モックを使ってオブジェクト間のやりとりを表現する
この書籍には、開発後の保守の観点からモックを使うメリットを得ることを期待していました。
読み始めると、いたって自然にモックが登場してどんどん使われるように。
「あれ…?思ってたのとなんか違う…」と思いつつも、モックを活用したテストから次々に設計の改善点が見つかります。
読み終えた今だからわかることですが、この本はモックの良さを伝えるのではなく、モックを活用したテスト駆動開発により、より良い設計に自然と向かっていくさまを紹介する本でした。
第Ⅲ部では実際にテスト駆動開発でアプリケーションを開発していくサンプルが紹介されています。
随所に散りばめられたインクリメンタルな設計改善は「モックを使うメリットはここにあり」と言わんばかりです。
「第28章 ティム・マキノンによるモックオブジェクトの簡単な歴史」の最後にも以下のように書かれています。
ジョーにはまた、モックオブジェクトを使ってオブジェクト間のインターフェイスの設計を進めるという考え方も見えていた。あの頃の私たちは、モックオブジェクトを設計ツールとして使うアイデアを広めようと必死だった。
明確に「モックを使用するメリットはこれ!」とは書かれていませんが、モックを使ってオブジェクト間のやり取りを表現し、コードで設計を表すことで設計の改善点を見つけ出すというのがモックのメリットと捉えました。
よくよく見てみると、原著のタイトルも「Growing Object-Oriented Software, Guided By Tests」なのであながち間違っていないと思いいます。
(実践テスト駆動開発ってかなり尖った意訳な気が…)
レッド・レポート・グリーン・リファクタリングの4フェーズ
テスト駆動開発の書籍ということだけあって、テスト駆動開発の進め方についても学びがありました。
「テスト駆動開発」を読んで、テスト駆動開発とは「レッド→グリーン→リファクタリング」の3つのフェーズを繰り返しながら開発を進める開発手法と認識していました。
しかし、この「実践テスト駆動開発」ではレッドとグリーンの間に「レポート」を挟んでいました。
この「レポート」とは何かというと、レッドで生じたエラーメッセージを改善するというもの。
エラーメッセージを理解しやすくすることで保守性を高める意図がある。
手間をかけて役に立つ診断メッセージが出力されるようにすることで、そのテストが何をすべきか、さらにそこから、そのコードが何をすべきかが明らかになる。

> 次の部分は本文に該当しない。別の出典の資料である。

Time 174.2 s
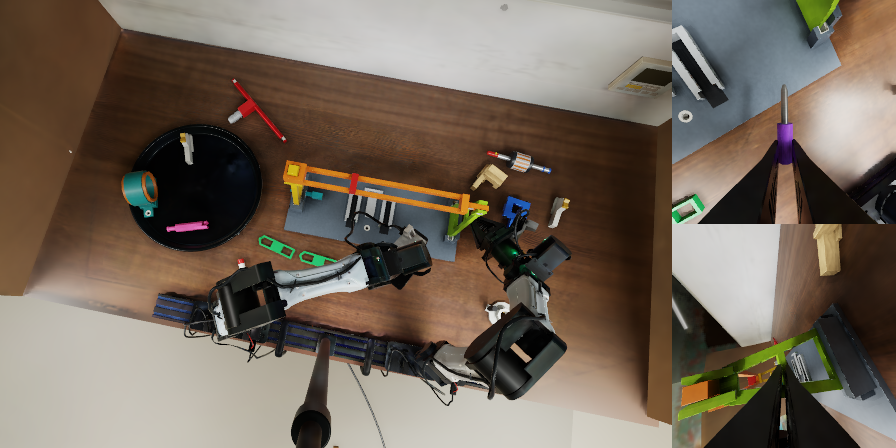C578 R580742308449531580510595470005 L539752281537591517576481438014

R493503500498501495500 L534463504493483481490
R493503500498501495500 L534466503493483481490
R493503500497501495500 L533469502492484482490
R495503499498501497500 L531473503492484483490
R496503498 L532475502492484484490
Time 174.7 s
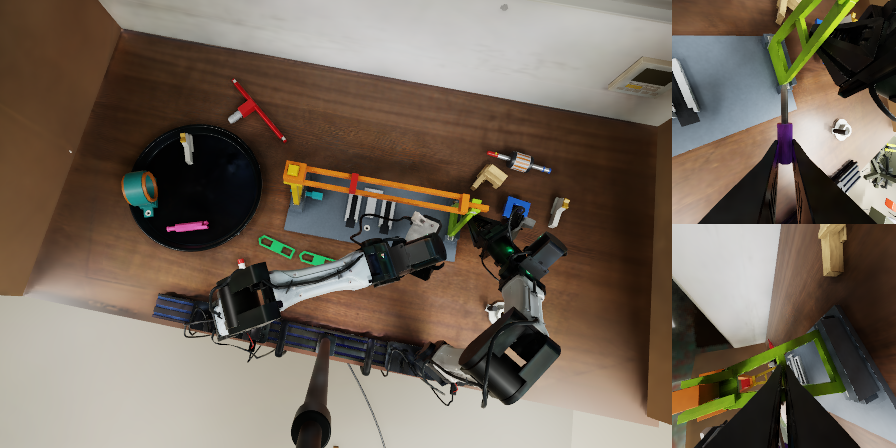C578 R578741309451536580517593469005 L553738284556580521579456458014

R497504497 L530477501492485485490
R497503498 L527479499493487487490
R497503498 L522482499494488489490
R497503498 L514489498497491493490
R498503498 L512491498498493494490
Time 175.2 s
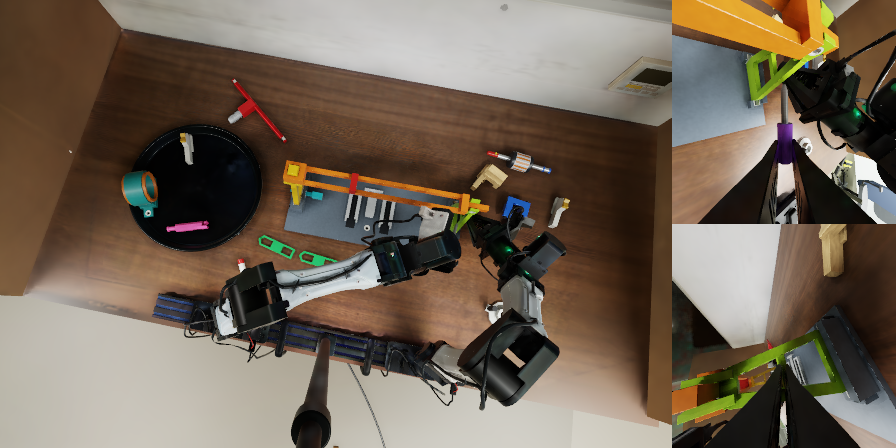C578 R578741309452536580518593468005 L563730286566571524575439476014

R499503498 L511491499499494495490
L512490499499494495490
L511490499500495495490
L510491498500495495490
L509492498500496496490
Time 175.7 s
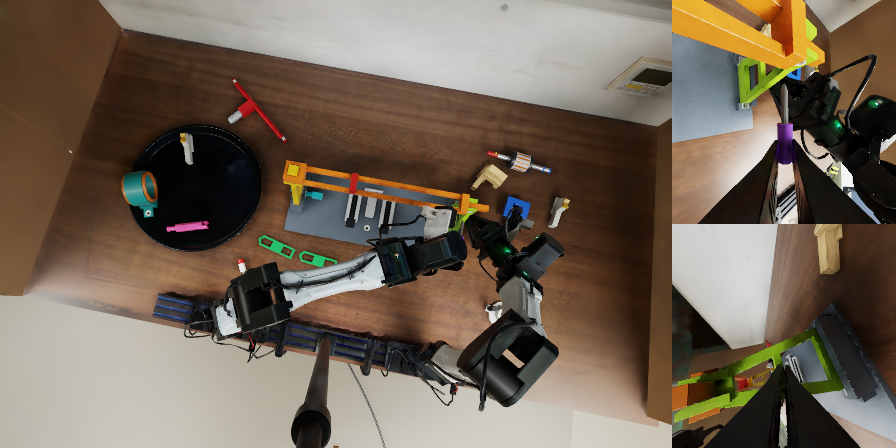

このように書かれており、これまでそのような視点を持ったことがなかったことに気付かされました。
エクスペクテーションとアローアンスに意図を込める
アローアンスという言葉を聞いたことがない方もいらっしゃるでしょう。
自分もそうでした。
エクスペクテーションは意図したとおりにマッチすることを表現するものですが、アローアンスはマッチしてもしなくても良いというものです。
アローアンスの用途は主に2つ。
- 別のテストケースでカバーしているため、現在のテストケースでは確認の必要がないものを明示する
- スタブのような副作用のない呼び出し処理に値を返させる
これまでは、どちらもエクスペクテーションとして表現していましたが、これがモックの理解しにくさにつながっているのかもと考えさせられました。
エクスペクテーションとアローアンスを使い分けることで、現在のテストに対する重要性を明示し可読性を高められるかもしれません。
テストデータの生成にビルダーを活用する
第Ⅳ部・第Ⅴ部はテストのノウハウが記載されていました。
中でも「第22章 複雑なテストデータの構築」はなるほど、と感心した部分だったのでご紹介します。
ドメインモデルや値オブジェクトを使ってプロダクションコードを実装していると、どうしてもテストデータの作成が重くなりがちです。
なんのために、なんのデータを作成しているのか分からず、可読性が低いなと感じることがたびたびありました。
本書ではビルダーパターンを活用してテストデータを作る方法を推奨していました。
オーバーロードの機能を持つ言語であれば、一層わかりやすくテストデータを作成することができます。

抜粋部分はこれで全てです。